Friday 5 July 2013

An Absolutely Ordinary Poetry Reader


I've been posting snippets of poetry on Facebook in an experimental attempt to inject some culture into the social network. It's been quite fun for me actually, scanning my school texts/anthologies and reading the scrawled marginalia of my adolescent self in all her conscientious earnestness (eg. On Keats' Ode on a Grecian Urn 'Tone: slow, quiet...Tension: immortality of the world on the urn, yet it's never lived...'). I think I went through a phase of trying to fit all the lecture notes in the margins of my poetry anthology. Good on my arts-student self; determined to do my bit to save the planet in truth and beauty.

But back to the poetry snippets. So far I've chosen bits from Dylan Thomas, Emily Dickinson, William Blake, WH Auden, Sylvia Plath, WB Yeats and Judith Wright. This next poem deserves a longer quote, so I thought I'd give it its own post:


An Absolutely Ordinary Rainbow - Les Murray

There's a fellow weeping down there. No one can stop him.

The man we surround, the man no one approaches
simply weeps, and does not cover it, weeps
not like a child, not like the wind, like a man
and does not declaim it, nor beat his breast, nor even
sob very loudly—yet the dignity of his weeping
holds us back from his space, the hollow he makes about him
in the midday light, in his pentagram of sorrow,
and uniforms back in the crowd who tried to seize him
stare out at him, and feel, with amazement, their minds
longing for tears as children for a rainbow.

Obviously, it's best read in it's entirety - check it out at http://www.lesmurray.org/pm_aor.htm
But you can feel the raw emotion and sense of place, hey?

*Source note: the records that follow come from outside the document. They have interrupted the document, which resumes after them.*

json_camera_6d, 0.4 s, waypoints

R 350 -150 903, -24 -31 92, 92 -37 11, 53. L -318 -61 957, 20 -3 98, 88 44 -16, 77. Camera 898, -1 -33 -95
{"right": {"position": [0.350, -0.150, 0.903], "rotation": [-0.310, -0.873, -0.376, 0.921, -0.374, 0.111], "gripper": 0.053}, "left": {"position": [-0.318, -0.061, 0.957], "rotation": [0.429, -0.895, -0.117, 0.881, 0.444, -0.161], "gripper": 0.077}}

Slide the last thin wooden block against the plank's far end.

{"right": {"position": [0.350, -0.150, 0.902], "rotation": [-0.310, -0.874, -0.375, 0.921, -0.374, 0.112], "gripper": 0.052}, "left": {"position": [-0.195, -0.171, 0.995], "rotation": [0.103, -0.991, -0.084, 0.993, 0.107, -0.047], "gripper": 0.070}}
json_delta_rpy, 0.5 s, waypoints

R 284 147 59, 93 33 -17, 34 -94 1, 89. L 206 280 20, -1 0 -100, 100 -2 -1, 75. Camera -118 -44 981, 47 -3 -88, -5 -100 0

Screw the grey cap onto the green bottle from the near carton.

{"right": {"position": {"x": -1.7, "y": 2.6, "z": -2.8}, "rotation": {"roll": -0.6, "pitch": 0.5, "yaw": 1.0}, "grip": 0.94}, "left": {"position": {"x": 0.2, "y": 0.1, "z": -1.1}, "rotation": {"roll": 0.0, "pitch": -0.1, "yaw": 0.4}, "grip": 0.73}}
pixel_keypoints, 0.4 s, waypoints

I think it's a brillliant poem; it tells a story, pulls you in and makes you question what you would've said/thought/done.

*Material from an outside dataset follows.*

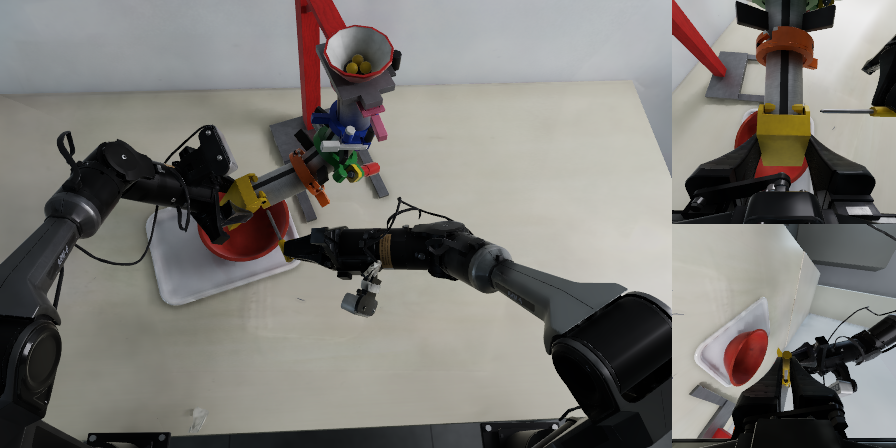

Admittedly, poetry is probably the least accessible form of literature - much easier to read a novel or even  a play. But I'm discovering so many gems in the pages of these poets (Did you know that the line 'The heart asks pleasure first' was first penned by Emily Dickinson?) The best poems are like word pictures; even better, they capture sights, sounds, smells, emotions. 

So, hopefully I've inspired you to dust off your old 'Metaphysical poets' text or 'Norton Anthology of Poetry' and have another look at those poems that may bear more fruit for you now that you've lived a few more years on this dappled globe. Tip: most poems will make much more sense if you read them aloud and slowly.

Looking forward to bookgroup this month, where we all pick a poet and get to 'present' them to the group... Yeah, I know, I need to go back to torturing high school students soon or my bookgroup may have an uprising, Arab Spring style.
Meantime, what's your favourite poet/ poem?